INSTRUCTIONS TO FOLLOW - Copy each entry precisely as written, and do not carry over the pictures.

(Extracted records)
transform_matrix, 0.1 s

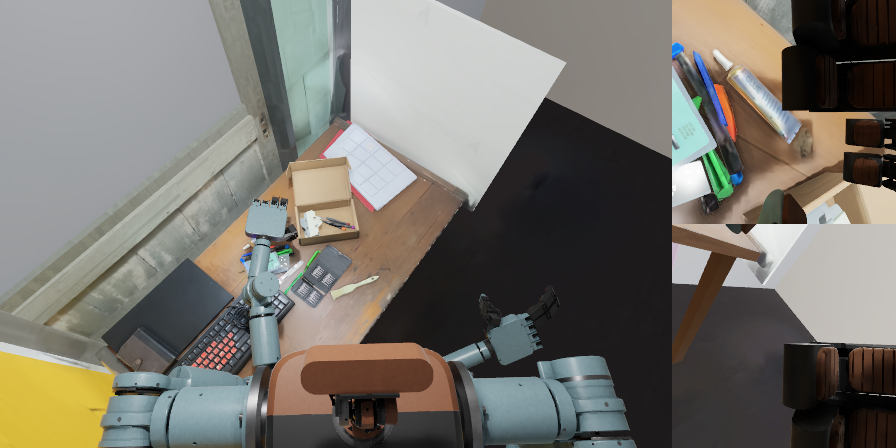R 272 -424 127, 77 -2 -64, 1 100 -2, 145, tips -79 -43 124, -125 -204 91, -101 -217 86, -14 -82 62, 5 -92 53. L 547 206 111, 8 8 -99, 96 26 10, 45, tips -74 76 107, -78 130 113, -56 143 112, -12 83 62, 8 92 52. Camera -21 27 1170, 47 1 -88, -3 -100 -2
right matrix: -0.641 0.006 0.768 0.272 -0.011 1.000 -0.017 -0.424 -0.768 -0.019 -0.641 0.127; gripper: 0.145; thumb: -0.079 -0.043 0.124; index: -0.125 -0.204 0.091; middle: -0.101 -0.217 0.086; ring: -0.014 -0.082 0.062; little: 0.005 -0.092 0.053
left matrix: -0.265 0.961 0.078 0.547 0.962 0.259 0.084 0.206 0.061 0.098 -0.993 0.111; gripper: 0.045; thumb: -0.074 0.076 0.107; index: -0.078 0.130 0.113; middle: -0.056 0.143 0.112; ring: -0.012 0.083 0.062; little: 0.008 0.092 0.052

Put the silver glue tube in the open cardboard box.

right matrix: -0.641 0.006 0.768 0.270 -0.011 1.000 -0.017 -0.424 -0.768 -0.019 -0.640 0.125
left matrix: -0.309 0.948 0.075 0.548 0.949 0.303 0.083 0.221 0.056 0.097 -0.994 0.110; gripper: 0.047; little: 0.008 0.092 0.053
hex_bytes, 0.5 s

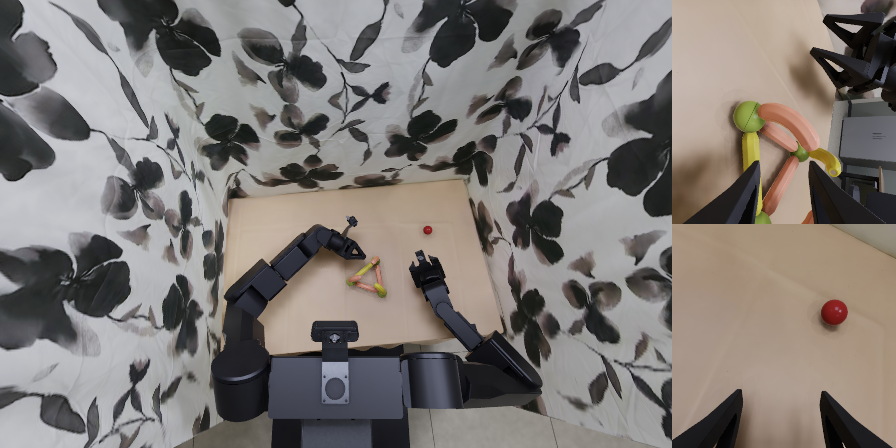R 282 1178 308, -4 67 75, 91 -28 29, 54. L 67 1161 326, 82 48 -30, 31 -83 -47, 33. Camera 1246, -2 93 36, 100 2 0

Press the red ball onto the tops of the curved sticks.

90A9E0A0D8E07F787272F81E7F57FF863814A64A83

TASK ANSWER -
transform_matrix, 0.1 s

R 272 -424 127, 77 -2 -64, 1 100 -2, 145, tips -79 -43 124, -125 -204 91, -101 -217 86, -14 -82 62, 5 -92 53. L 547 206 111, 8 8 -99, 96 26 10, 45, tips -74 76 107, -78 130 113, -56 143 112, -12 83 62, 8 92 52. Camera -21 27 1170, 47 1 -88, -3 -100 -2
right matrix: -0.641 0.006 0.768 0.272 -0.011 1.000 -0.017 -0.424 -0.768 -0.019 -0.641 0.127; gripper: 0.145; thumb: -0.079 -0.043 0.124; index: -0.125 -0.204 0.091; middle: -0.101 -0.217 0.086; ring: -0.014 -0.082 0.062; little: 0.005 -0.092 0.053
left matrix: -0.265 0.961 0.078 0.547 0.962 0.259 0.084 0.206 0.061 0.098 -0.993 0.111; gripper: 0.045; thumb: -0.074 0.076 0.107; index: -0.078 0.130 0.113; middle: -0.056 0.143 0.112; ring: -0.012 0.083 0.062; little: 0.008 0.092 0.052

Put the silver glue tube in the open cardboard box.

right matrix: -0.641 0.006 0.768 0.270 -0.011 1.000 -0.017 -0.424 -0.768 -0.019 -0.640 0.125
left matrix: -0.309 0.948 0.075 0.548 0.949 0.303 0.083 0.221 0.056 0.097 -0.994 0.110; gripper: 0.047; little: 0.008 0.092 0.053
hex_bytes, 0.5 s

R 282 1178 308, -4 67 75, 91 -28 29, 54. L 67 1161 326, 82 48 -30, 31 -83 -47, 33. Camera 1246, -2 93 36, 100 2 0

Press the red ball onto the tops of the curved sticks.

90A9E0A0D8E07F787272F81E7F57FF863814A64A83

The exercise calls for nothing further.